While there are many components necessary to bring about production-quality autonomous AI in customer service, one of the biggest gaps this org didn’t seem to grasp was that for AI to ‘watch’ customer service agents, teams would likely need a Large Action Model and much more data points than 1 vendor team could generate. Second, the data points would need to be cleaned, processed, balanced, and flow through data pipelines to continuously train the AI. Synthetic data might have to come into play. However the teams generating the data - typically business operations teams working with 3rd party vendors with agents in the Philippines, Greece, or Africa - do not have this capability as their focus is human to human customer service.
Overall it was a highly unrealistic goal. A year later, this partner org had to rollback its ambitious ‘autonomous AI’ deployment and revert back to basic automated workflows for a fraction of top user issues.
Here are some other sentiments that Google software engineers and AI researchers have shared with me about their PMs:
One AI researcher confided in me they don’t hold their PM in high regard solely because they don’t seem to understand the underlying tech - and it shows in their decks to leadership and sponsors.
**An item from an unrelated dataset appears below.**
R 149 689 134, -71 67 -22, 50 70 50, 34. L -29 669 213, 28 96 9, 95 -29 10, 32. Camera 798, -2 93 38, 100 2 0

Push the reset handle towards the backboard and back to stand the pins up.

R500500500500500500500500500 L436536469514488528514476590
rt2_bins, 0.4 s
The PM asks them to corroborate their narrative, but the research and engineering team members often find themselves in the awkward position of wanting to refute some of the claims the PM made about their new product. Enthusiasm for AI does not make up for lack of technical depth.
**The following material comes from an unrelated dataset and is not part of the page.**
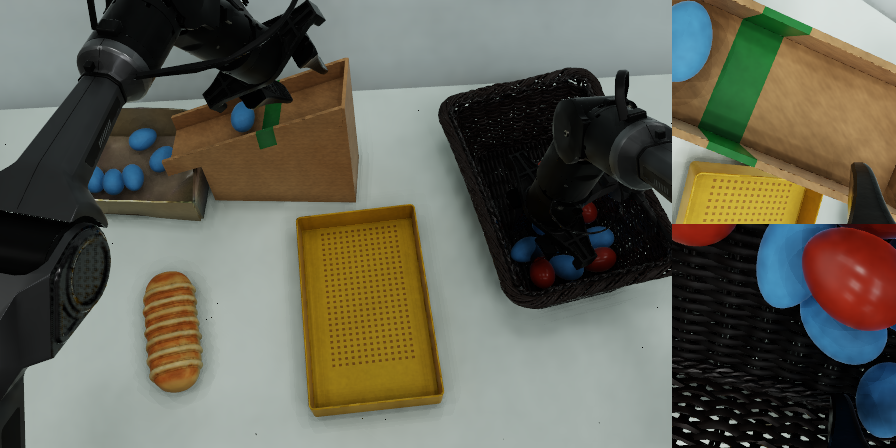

Another software engineer vented to me how their PM doesn’t understand why their LLM is good at answering 1 question, and not another customer question in the same topic. In this case, the model could answer how a customer could optimize their Cloud instances for lower costs (i.e. switch to running Ubuntu), but couldn’t answer how many instances the customer already had that were running Ubuntu. The answer: the engineering team has to manually identify and integrate the backend API call for counting up the total machine instances running Ubuntu.
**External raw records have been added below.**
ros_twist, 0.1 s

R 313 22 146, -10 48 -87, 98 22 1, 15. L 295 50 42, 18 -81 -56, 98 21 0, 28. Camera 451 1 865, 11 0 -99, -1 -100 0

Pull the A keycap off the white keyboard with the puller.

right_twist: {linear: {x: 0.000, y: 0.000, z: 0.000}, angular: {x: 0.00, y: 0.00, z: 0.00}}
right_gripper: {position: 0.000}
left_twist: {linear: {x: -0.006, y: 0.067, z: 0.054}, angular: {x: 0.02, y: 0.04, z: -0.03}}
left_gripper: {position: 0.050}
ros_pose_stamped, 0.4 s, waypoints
Blind optimism, fueled by a lack of technical understanding, is a recipe for disaster. It leads to overpromising, underdelivering, and ultimately, erodes trust in your leadership and the products you build.
4. Evaluating Quality: From Esoteric Benchmarks to User-Delighting Experiences
Evaluating the quality of AI output is an ongoing challenge. Your executive stakeholder and sponsor won’t know whether your model’s “95%” factuality” score is a good thing or not. Is this an expected result? Is this the best you can get? Or is your fine-tuned model underperforming against expectations? Research papers can provide valuable insights into the latest evaluation techniques and benchmarks, helping you set realistic goals and track progress. It’s your job as an AI PM to bridge the gap between the esoteric research evaluation benchmarks and how the model is actually impacting the end user experience.
But don't get lost in the world of F1 scores and BLEU scores. Remember, your ultimate goal is to build products that delight users. It's your job to bridge the gap between esoteric research metrics and the user experience, demonstrating the real-world impact of your AI-powered product. At the end of the day, your product is there to serve users and improve their lives, not subject them to testing out a fancy LLM.
That said, you’ll often combine user-centric metrics like CSAT, NPS, average handle time, average resolution time, engagement/session duration, DAU, MAUs, etc with the AI research benchmarks to give a full picture of how your launch is going. It’s best to ground your model-centric metrics in what AI research uses.
In the rapidly evolving world of AI, product management is no longer just about building the right product—it's about understanding the very building blocks of innovation. And that starts with reading the research. So grab a cup of coffee, open up arXiv, and start exploring the fascinating world of AI research. Your users (and your engineering team) will thank you.